I do not know much about cosmology so I tried to look it up and to me it looked like there isn't any consensus.


*Physical laws are unchangeable and universal.


While this assumption certainly makes life easier and no one has ever seen  anything that would disprove it, I am pretty sure that we just don't know that. We don't know whether laws of nature were and will be the same, just as we don't whether they aren't any different in distant galaxies. It's all just convenient assumptions, right? (Btw. yes I know the Occam's razor, but it just triggers me a little that he never uses phrases such as 'I assume' or 'hypothetically', when making this statement.)

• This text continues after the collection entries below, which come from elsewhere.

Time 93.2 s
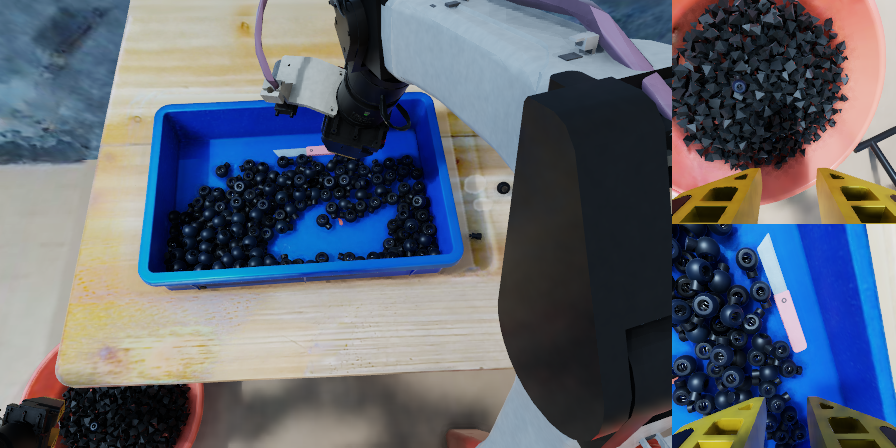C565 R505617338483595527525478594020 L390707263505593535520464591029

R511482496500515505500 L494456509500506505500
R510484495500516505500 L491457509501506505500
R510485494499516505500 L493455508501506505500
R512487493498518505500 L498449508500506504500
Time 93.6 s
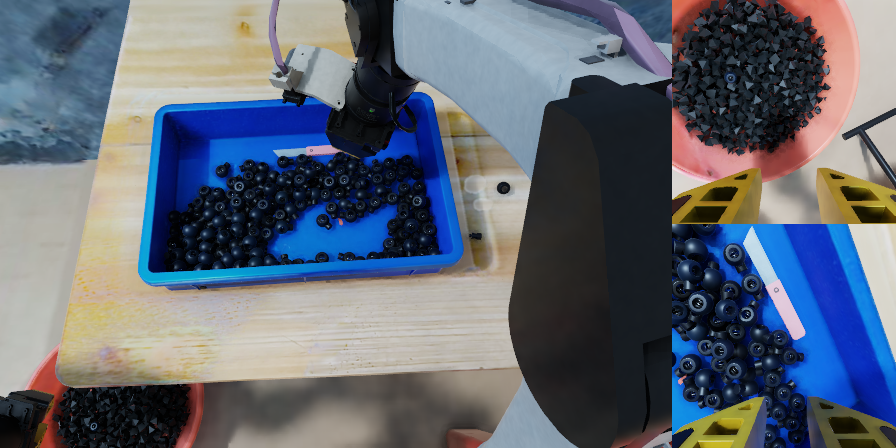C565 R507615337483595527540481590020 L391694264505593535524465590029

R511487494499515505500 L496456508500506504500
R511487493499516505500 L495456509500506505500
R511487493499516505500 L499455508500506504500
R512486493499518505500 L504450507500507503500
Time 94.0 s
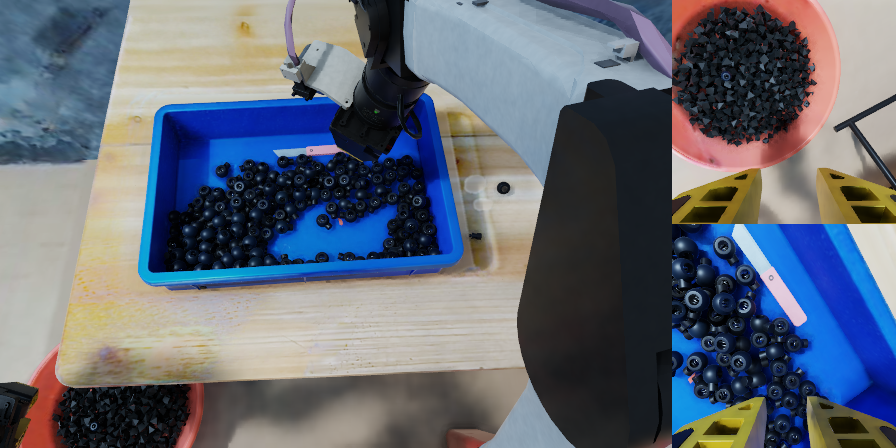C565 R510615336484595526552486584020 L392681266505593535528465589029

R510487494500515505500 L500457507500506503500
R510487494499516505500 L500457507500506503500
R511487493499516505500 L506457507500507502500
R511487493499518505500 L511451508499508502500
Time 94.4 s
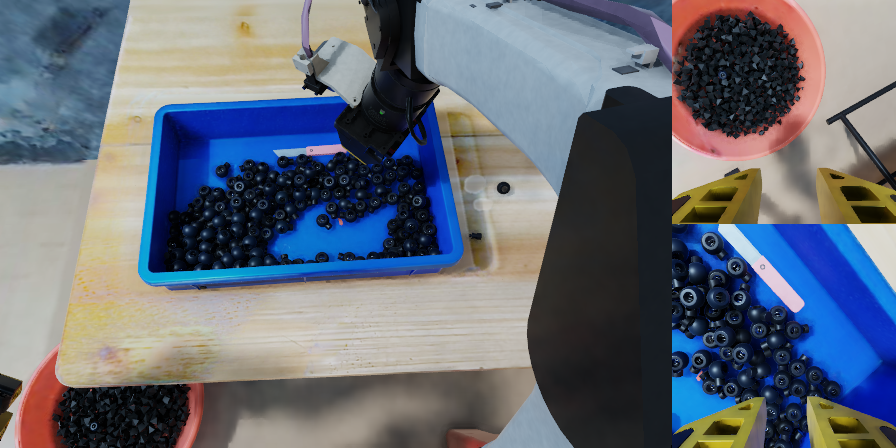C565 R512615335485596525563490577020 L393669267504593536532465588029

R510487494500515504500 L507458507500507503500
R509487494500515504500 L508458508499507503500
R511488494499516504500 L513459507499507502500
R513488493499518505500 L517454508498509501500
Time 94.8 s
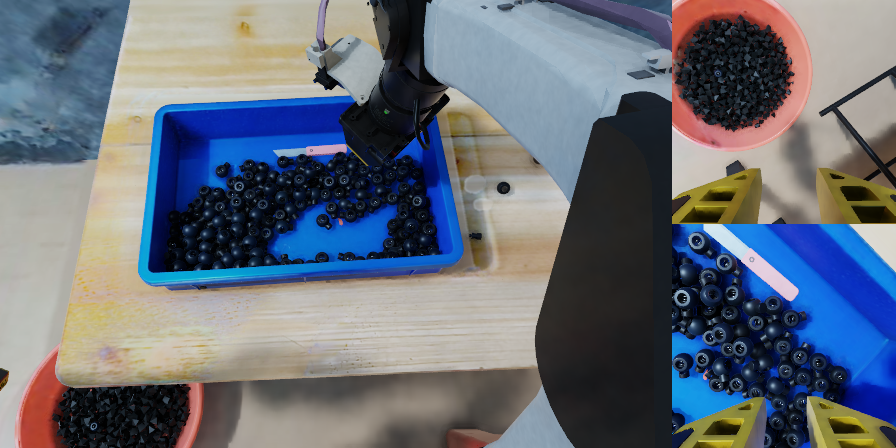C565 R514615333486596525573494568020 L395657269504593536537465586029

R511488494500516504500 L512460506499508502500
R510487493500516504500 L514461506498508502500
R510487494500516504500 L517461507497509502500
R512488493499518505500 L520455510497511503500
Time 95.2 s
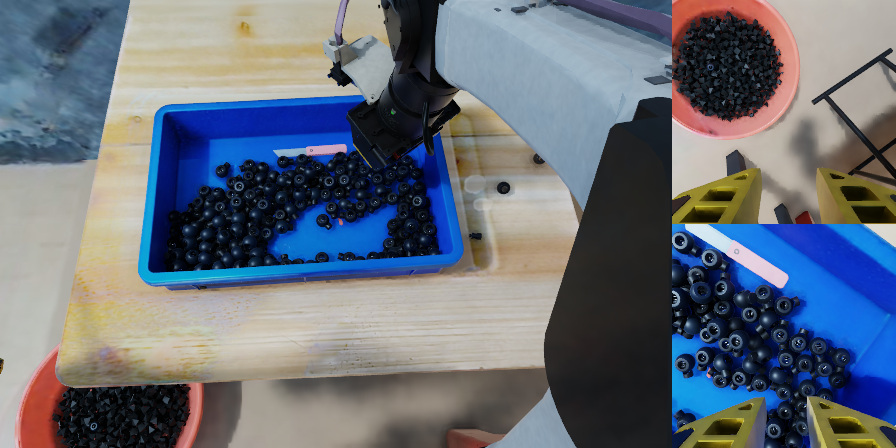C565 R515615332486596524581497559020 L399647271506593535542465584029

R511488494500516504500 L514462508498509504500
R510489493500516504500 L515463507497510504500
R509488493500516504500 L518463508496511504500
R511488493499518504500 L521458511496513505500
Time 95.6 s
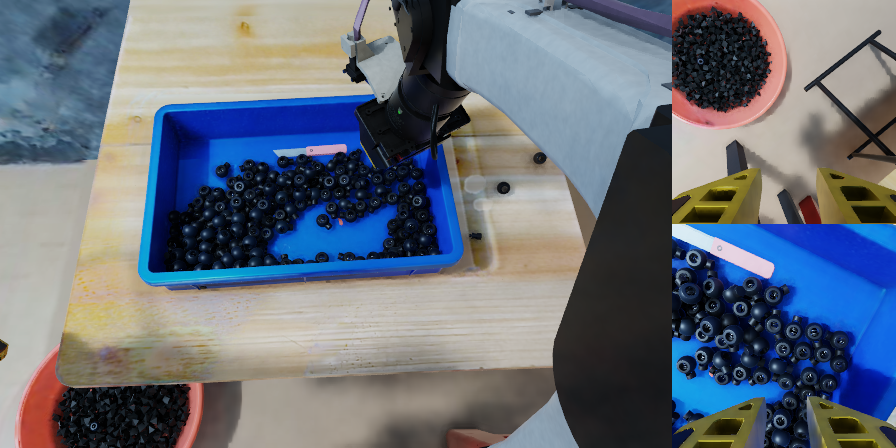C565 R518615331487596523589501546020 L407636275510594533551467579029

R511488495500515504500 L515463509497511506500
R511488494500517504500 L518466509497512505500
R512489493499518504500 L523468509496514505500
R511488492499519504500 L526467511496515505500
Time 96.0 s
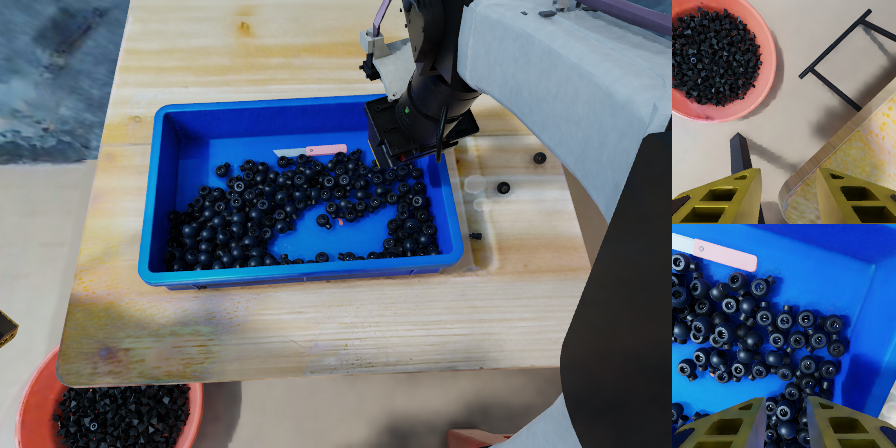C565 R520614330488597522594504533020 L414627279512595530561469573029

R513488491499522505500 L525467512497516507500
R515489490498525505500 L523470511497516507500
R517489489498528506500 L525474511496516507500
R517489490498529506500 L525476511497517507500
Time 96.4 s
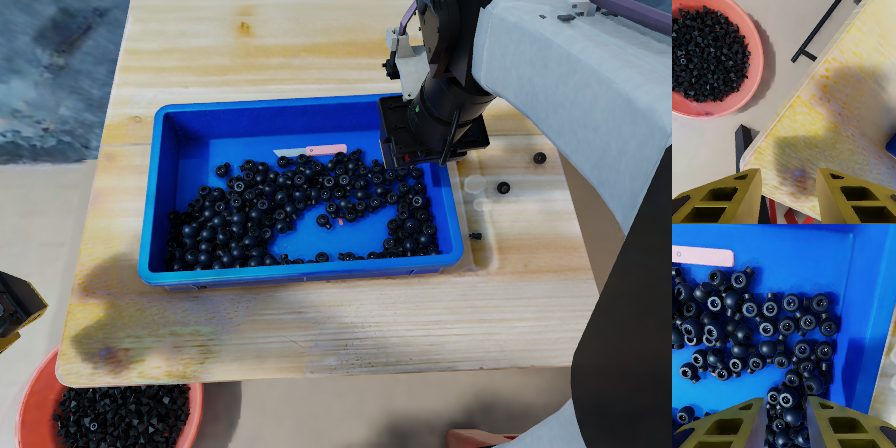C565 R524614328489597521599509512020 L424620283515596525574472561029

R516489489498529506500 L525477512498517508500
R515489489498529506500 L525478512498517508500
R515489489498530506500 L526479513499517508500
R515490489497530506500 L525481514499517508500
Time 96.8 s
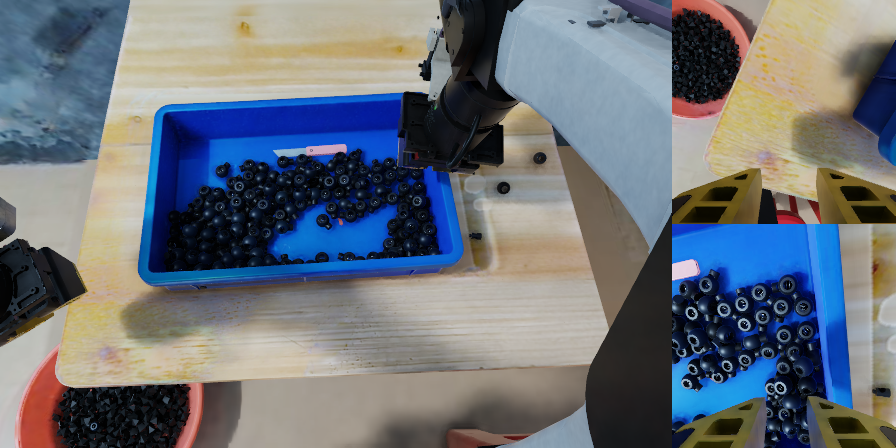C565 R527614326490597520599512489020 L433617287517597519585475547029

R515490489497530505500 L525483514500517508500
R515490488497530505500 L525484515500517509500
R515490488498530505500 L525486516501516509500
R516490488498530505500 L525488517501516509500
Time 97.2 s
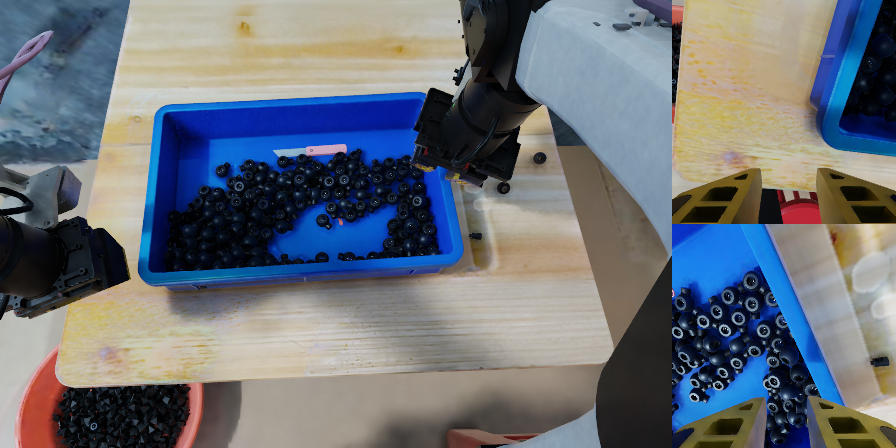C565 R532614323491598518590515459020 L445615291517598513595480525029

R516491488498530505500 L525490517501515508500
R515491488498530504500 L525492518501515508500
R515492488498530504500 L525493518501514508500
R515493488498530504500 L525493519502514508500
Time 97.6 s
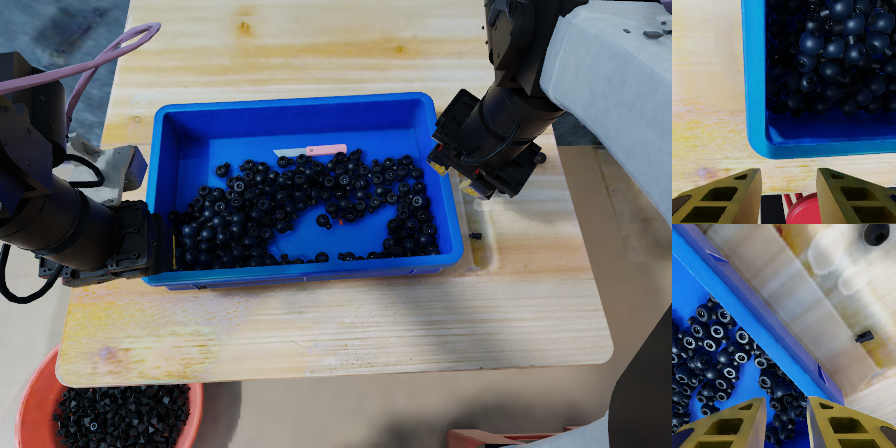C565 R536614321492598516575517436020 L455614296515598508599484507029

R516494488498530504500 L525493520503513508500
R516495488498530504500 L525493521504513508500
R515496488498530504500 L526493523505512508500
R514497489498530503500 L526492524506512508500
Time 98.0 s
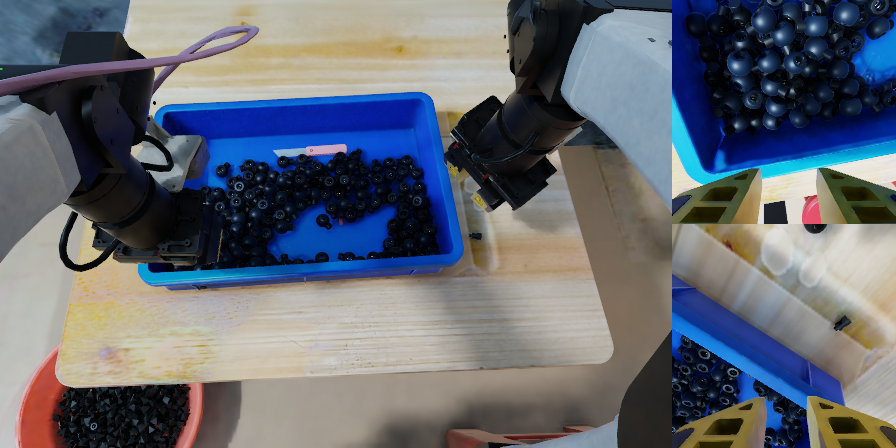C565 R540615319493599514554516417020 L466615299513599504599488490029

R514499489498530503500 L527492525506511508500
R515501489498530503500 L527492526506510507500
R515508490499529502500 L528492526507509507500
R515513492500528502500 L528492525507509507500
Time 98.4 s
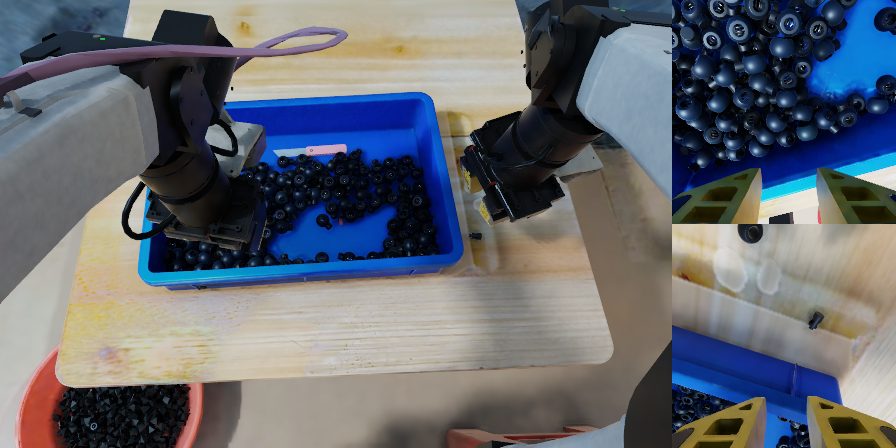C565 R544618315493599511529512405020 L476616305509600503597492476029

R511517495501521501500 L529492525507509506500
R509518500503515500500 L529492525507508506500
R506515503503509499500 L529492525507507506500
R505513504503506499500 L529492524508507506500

 A: Light from distant galaxies emitted eons ago has the same spectral lines as from elements on Earth, excepted redshifted due to their journey through the expanding universe. That seems to me like good evidence that atoms then and there were obeying the same laws of physics as atoms here and now.
I can't offer similar evidence for “no time before Big Bang”. That was Hawking’s opinion. Some cosmologists think that our Big Bang may have actually been a Little Bang in a larger multiverse. In that case, there would have been time before our Little Bang.
A: I think these are more the philosophical type of facts than scientific facts. They stem from the axioms for our reasoning and definitions of the words, and thus cannot be "verified" because, well, they must be believed to be true.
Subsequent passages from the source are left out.